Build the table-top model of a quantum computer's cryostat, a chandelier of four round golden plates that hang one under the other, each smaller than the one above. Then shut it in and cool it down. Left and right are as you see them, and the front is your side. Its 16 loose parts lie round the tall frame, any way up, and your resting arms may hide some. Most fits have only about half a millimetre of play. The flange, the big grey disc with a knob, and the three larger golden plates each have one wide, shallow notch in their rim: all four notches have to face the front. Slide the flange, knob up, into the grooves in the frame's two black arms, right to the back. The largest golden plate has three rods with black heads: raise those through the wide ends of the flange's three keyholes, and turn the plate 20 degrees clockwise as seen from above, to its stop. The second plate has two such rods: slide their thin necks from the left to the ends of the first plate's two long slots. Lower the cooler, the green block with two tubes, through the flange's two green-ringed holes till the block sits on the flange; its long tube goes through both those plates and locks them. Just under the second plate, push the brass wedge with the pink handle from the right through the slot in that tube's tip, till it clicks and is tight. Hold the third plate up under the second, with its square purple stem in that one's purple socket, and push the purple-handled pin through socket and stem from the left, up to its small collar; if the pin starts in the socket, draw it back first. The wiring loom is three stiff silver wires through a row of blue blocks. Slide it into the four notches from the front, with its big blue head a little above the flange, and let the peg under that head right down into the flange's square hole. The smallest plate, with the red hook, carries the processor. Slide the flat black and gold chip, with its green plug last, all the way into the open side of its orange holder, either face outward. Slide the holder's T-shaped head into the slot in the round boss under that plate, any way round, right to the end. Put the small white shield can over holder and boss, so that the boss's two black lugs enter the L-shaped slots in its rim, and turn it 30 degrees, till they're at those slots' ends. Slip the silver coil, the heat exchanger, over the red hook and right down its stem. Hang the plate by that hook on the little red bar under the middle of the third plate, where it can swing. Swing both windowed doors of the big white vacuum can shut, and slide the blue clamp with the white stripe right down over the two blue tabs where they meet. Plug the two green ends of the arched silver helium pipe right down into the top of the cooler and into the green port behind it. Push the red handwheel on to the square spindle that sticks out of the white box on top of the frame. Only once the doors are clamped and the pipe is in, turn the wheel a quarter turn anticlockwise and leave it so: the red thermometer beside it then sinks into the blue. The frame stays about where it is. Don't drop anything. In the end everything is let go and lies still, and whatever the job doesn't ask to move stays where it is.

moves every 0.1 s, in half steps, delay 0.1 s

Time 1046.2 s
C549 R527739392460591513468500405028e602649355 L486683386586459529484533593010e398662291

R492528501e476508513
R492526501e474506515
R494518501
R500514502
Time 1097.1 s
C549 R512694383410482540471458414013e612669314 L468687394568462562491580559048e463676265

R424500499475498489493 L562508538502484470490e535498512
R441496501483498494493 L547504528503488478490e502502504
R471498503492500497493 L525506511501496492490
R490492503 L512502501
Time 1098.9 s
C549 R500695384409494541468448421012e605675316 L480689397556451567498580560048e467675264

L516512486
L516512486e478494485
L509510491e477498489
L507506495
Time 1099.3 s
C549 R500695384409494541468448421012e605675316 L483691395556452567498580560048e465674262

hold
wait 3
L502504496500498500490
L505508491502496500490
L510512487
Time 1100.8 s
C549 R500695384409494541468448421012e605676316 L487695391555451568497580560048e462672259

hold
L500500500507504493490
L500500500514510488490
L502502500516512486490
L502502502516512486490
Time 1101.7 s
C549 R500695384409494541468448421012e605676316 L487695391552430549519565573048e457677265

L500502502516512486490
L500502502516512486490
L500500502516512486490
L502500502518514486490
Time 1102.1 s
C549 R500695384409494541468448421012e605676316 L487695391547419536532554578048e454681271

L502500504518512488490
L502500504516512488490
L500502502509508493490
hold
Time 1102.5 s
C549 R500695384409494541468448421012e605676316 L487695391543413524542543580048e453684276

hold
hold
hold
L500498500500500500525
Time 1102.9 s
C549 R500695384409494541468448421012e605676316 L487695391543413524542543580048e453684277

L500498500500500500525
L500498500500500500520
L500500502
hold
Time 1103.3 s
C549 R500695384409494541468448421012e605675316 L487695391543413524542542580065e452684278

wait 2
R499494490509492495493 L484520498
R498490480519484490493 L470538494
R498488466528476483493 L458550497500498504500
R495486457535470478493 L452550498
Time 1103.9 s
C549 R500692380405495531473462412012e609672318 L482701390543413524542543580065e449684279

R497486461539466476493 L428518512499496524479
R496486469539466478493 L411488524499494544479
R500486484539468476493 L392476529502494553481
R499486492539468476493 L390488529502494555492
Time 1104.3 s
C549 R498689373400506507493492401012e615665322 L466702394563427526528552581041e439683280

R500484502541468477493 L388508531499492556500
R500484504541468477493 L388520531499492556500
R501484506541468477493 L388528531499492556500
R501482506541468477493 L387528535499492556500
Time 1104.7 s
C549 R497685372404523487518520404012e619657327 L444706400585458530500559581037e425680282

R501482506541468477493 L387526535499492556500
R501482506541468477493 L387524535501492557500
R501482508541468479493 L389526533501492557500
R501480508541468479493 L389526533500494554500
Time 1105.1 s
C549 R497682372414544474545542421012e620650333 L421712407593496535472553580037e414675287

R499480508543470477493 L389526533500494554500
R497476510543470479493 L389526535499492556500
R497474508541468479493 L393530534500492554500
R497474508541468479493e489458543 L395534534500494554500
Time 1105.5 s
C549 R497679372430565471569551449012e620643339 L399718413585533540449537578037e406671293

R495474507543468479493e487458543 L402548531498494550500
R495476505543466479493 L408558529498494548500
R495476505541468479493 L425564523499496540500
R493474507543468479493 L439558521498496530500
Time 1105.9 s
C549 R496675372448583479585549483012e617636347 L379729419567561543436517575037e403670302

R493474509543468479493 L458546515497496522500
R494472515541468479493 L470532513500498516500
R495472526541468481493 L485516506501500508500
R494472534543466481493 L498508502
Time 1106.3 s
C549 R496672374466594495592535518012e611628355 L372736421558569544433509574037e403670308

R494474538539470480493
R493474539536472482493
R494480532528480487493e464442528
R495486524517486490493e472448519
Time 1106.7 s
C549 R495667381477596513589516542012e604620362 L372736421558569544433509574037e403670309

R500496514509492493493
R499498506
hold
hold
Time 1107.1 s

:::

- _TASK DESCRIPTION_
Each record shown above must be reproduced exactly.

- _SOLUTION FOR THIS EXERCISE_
Build the table-top model of a quantum computer's cryostat, a chandelier of four round golden plates that hang one under the other, each smaller than the one above. Then shut it in and cool it down. Left and right are as you see them, and the front is your side. Its 16 loose parts lie round the tall frame, any way up, and your resting arms may hide some. Most fits have only about half a millimetre of play. The flange, the big grey disc with a knob, and the three larger golden plates each have one wide, shallow notch in their rim: all four notches have to face the front. Slide the flange, knob up, into the grooves in the frame's two black arms, right to the back. The largest golden plate has three rods with black heads: raise those through the wide ends of the flange's three keyholes, and turn the plate 20 degrees clockwise as seen from above, to its stop. The second plate has two such rods: slide their thin necks from the left to the ends of the first plate's two long slots. Lower the cooler, the green block with two tubes, through the flange's two green-ringed holes till the block sits on the flange; its long tube goes through both those plates and locks them. Just under the second plate, push the brass wedge with the pink handle from the right through the slot in that tube's tip, till it clicks and is tight. Hold the third plate up under the second, with its square purple stem in that one's purple socket, and push the purple-handled pin through socket and stem from the left, up to its small collar; if the pin starts in the socket, draw it back first. The wiring loom is three stiff silver wires through a row of blue blocks. Slide it into the four notches from the front, with its big blue head a little above the flange, and let the peg under that head right down into the flange's square hole. The smallest plate, with the red hook, carries the processor. Slide the flat black and gold chip, with its green plug last, all the way into the open side of its orange holder, either face outward. Slide the holder's T-shaped head into the slot in the round boss under that plate, any way round, right to the end. Put the small white shield can over holder and boss, so that the boss's two black lugs enter the L-shaped slots in its rim, and turn it 30 degrees, till they're at those slots' ends. Slip the silver coil, the heat exchanger, over the red hook and right down its stem. Hang the plate by that hook on the little red bar under the middle of the third plate, where it can swing. Swing both windowed doors of the big white vacuum can shut, and slide the blue clamp with the white stripe right down over the two blue tabs where they meet. Plug the two green ends of the arched silver helium pipe right down into the top of the cooler and into the green port behind it. Push the red handwheel on to the square spindle that sticks out of the white box on top of the frame. Only once the doors are clamped and the pipe is in, turn the wheel a quarter turn anticlockwise and leave it so: the red thermometer beside it then sinks into the blue. The frame stays about where it is. Don't drop anything. In the end everything is let go and lies still, and whatever the job doesn't ask to move stays where it is.

moves every 0.1 s, in half steps, delay 0.1 s

Time 1046.2 s
C549 R527739392460591513468500405028e602649355 L486683386586459529484533593010e398662291

R492528501e476508513
R492526501e474506515
R494518501
R500514502
Time 1097.1 s
C549 R512694383410482540471458414013e612669314 L468687394568462562491580559048e463676265

R424500499475498489493 L562508538502484470490e535498512
R441496501483498494493 L547504528503488478490e502502504
R471498503492500497493 L525506511501496492490
R490492503 L512502501
Time 1098.9 s
C549 R500695384409494541468448421012e605675316 L480689397556451567498580560048e467675264

L516512486
L516512486e478494485
L509510491e477498489
L507506495
Time 1099.3 s
C549 R500695384409494541468448421012e605675316 L483691395556452567498580560048e465674262

hold
wait 3
L502504496500498500490
L505508491502496500490
L510512487
Time 1100.8 s
C549 R500695384409494541468448421012e605676316 L487695391555451568497580560048e462672259

hold
L500500500507504493490
L500500500514510488490
L502502500516512486490
L502502502516512486490
Time 1101.7 s
C549 R500695384409494541468448421012e605676316 L487695391552430549519565573048e457677265

L500502502516512486490
L500502502516512486490
L500500502516512486490
L502500502518514486490
Time 1102.1 s
C549 R500695384409494541468448421012e605676316 L487695391547419536532554578048e454681271

L502500504518512488490
L502500504516512488490
L500502502509508493490
hold
Time 1102.5 s
C549 R500695384409494541468448421012e605676316 L487695391543413524542543580048e453684276

hold
hold
hold
L500498500500500500525
Time 1102.9 s
C549 R500695384409494541468448421012e605676316 L487695391543413524542543580048e453684277

L500498500500500500525
L500498500500500500520
L500500502
hold
Time 1103.3 s
C549 R500695384409494541468448421012e605675316 L487695391543413524542542580065e452684278

wait 2
R499494490509492495493 L484520498
R498490480519484490493 L470538494
R498488466528476483493 L458550497500498504500
R495486457535470478493 L452550498
Time 1103.9 s
C549 R500692380405495531473462412012e609672318 L482701390543413524542543580065e449684279

R497486461539466476493 L428518512499496524479
R496486469539466478493 L411488524499494544479
R500486484539468476493 L392476529502494553481
R499486492539468476493 L390488529502494555492
Time 1104.3 s
C549 R498689373400506507493492401012e615665322 L466702394563427526528552581041e439683280

R500484502541468477493 L388508531499492556500
R500484504541468477493 L388520531499492556500
R501484506541468477493 L388528531499492556500
R501482506541468477493 L387528535499492556500
Time 1104.7 s
C549 R497685372404523487518520404012e619657327 L444706400585458530500559581037e425680282

R501482506541468477493 L387526535499492556500
R501482506541468477493 L387524535501492557500
R501482508541468479493 L389526533501492557500
R501480508541468479493 L389526533500494554500
Time 1105.1 s
C549 R497682372414544474545542421012e620650333 L421712407593496535472553580037e414675287

R499480508543470477493 L389526533500494554500
R497476510543470479493 L389526535499492556500
R497474508541468479493 L393530534500492554500
R497474508541468479493e489458543 L395534534500494554500
Time 1105.5 s
C549 R497679372430565471569551449012e620643339 L399718413585533540449537578037e406671293

R495474507543468479493e487458543 L402548531498494550500
R495476505543466479493 L408558529498494548500
R495476505541468479493 L425564523499496540500
R493474507543468479493 L439558521498496530500
Time 1105.9 s
C549 R496675372448583479585549483012e617636347 L379729419567561543436517575037e403670302

R493474509543468479493 L458546515497496522500
R494472515541468479493 L470532513500498516500
R495472526541468481493 L485516506501500508500
R494472534543466481493 L498508502
Time 1106.3 s
C549 R496672374466594495592535518012e611628355 L372736421558569544433509574037e403670308

R494474538539470480493
R493474539536472482493
R494480532528480487493e464442528
R495486524517486490493e472448519
Time 1106.7 s
C549 R495667381477596513589516542012e604620362 L372736421558569544433509574037e403670309

R500496514509492493493
R499498506
hold
hold
Time 1107.1 s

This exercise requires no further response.